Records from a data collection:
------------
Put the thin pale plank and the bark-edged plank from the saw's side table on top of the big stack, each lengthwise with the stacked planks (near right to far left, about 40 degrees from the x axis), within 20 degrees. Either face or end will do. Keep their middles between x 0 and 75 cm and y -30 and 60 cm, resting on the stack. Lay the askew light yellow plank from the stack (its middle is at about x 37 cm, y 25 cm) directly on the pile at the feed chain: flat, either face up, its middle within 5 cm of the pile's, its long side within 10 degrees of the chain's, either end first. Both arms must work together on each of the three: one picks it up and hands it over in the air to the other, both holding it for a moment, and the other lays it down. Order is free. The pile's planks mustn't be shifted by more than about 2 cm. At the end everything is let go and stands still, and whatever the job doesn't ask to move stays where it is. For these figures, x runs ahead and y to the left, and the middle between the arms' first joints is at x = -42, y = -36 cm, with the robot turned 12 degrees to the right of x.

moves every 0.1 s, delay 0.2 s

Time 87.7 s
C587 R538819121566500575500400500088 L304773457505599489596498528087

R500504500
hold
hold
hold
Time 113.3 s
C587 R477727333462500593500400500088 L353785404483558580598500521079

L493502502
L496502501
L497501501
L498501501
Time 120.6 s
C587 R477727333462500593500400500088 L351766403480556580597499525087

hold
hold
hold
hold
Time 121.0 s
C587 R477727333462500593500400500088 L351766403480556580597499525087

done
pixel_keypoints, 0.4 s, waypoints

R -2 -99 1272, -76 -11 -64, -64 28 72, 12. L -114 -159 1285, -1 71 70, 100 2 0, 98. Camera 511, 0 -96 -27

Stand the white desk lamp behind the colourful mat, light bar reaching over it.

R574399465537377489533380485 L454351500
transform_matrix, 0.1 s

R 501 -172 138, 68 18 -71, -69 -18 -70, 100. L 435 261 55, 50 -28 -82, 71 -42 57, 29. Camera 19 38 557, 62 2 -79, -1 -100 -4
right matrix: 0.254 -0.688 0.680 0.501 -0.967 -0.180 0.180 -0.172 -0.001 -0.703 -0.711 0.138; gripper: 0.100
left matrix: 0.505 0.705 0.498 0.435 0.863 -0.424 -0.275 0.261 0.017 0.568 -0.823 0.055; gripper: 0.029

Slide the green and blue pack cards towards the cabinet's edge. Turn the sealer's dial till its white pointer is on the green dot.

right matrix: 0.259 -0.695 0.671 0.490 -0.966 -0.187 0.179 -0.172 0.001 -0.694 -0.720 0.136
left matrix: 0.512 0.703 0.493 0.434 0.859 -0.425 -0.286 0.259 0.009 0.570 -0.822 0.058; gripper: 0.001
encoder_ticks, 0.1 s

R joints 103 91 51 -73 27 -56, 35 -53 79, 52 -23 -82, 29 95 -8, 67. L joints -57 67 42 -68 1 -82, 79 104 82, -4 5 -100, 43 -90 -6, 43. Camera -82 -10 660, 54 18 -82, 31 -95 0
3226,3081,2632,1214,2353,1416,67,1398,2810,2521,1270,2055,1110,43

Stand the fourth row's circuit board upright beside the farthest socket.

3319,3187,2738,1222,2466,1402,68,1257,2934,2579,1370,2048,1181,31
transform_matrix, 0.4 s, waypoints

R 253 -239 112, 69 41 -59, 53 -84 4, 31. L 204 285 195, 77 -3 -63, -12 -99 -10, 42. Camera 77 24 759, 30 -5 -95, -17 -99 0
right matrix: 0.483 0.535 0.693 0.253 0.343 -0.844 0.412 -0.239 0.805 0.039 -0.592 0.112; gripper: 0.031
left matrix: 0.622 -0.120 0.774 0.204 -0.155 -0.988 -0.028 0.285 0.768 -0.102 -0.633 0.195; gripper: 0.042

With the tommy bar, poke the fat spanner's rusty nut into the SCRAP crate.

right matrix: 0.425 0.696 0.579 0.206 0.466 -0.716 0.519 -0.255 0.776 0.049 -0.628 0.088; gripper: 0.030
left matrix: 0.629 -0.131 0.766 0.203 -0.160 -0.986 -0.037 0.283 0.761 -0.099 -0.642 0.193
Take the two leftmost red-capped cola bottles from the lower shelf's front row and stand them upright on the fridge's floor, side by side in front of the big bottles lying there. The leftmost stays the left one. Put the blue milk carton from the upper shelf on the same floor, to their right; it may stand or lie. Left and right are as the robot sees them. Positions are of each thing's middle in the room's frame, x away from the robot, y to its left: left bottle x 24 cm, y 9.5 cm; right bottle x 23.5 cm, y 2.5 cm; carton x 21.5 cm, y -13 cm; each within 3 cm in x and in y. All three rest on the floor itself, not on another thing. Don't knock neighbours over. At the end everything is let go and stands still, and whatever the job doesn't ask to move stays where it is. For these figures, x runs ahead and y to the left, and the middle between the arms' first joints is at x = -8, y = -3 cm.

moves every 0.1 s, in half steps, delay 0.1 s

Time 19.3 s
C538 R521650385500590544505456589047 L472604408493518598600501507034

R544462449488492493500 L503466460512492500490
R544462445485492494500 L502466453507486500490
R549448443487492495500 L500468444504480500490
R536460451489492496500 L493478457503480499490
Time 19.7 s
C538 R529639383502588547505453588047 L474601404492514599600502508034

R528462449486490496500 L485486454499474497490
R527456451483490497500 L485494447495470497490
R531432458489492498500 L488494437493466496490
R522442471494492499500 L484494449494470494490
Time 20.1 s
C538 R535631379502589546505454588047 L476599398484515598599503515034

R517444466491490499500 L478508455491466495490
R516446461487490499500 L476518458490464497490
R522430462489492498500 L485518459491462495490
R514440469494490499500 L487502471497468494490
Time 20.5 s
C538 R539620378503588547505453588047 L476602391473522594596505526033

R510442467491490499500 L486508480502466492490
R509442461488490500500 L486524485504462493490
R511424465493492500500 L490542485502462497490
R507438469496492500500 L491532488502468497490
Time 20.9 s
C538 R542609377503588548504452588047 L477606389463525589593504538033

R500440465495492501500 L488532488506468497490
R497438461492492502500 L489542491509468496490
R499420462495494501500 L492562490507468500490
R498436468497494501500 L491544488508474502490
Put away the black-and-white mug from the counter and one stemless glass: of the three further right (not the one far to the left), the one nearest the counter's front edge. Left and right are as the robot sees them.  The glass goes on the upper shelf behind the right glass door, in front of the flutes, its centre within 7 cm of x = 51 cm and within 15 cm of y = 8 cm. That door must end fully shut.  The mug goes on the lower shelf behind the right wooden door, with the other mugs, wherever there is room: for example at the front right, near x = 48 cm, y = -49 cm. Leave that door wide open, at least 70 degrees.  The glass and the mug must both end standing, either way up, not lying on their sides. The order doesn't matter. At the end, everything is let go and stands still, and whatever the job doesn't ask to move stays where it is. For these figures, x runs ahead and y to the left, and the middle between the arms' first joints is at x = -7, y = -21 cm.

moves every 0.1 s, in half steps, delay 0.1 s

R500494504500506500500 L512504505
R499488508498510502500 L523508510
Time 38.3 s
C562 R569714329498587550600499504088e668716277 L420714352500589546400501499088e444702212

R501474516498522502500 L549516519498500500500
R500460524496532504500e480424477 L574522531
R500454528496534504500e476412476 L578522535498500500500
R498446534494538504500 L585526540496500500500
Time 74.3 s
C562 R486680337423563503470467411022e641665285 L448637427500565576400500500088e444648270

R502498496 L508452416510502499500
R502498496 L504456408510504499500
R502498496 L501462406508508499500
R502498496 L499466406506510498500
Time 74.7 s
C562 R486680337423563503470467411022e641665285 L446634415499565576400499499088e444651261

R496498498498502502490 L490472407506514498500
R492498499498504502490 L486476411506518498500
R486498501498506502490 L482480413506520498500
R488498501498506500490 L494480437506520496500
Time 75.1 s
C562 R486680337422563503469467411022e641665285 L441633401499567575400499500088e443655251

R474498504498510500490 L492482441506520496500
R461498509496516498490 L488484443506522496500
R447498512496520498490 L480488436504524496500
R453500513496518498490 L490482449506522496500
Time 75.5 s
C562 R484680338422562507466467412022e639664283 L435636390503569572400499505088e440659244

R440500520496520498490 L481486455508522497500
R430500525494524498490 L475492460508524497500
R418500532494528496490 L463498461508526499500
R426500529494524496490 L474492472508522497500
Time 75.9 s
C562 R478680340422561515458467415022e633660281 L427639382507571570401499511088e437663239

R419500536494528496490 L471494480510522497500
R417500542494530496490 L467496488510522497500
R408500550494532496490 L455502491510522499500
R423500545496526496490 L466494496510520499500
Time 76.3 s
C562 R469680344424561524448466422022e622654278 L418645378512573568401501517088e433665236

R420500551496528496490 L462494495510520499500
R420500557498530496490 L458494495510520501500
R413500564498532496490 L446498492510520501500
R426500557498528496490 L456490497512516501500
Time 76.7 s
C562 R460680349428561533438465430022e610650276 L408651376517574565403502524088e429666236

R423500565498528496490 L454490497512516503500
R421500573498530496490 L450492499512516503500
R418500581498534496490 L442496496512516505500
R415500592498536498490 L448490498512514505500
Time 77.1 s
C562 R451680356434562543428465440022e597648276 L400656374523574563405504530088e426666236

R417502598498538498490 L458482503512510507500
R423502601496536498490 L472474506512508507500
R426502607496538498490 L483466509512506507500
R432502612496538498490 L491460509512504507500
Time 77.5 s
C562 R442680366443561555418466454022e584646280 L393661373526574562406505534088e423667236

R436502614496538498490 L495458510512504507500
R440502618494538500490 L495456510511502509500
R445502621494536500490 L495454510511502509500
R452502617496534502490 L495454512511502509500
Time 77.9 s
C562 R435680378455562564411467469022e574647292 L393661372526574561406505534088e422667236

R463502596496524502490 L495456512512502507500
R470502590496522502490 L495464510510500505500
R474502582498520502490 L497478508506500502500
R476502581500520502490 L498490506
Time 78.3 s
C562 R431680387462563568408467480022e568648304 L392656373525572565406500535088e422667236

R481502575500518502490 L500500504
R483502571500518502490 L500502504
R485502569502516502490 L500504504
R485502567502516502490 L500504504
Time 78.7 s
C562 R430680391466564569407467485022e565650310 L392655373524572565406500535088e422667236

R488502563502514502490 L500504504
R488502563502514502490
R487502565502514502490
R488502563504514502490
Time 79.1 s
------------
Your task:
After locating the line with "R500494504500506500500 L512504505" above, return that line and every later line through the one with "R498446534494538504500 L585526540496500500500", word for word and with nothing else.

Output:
R500494504500506500500 L512504505
R499488508498510502500 L523508510
Time 38.3 s
C562 R569714329498587550600499504088e668716277 L420714352500589546400501499088e444702212

R501474516498522502500 L549516519498500500500
R500460524496532504500e480424477 L574522531
R500454528496534504500e476412476 L578522535498500500500
R498446534494538504500 L585526540496500500500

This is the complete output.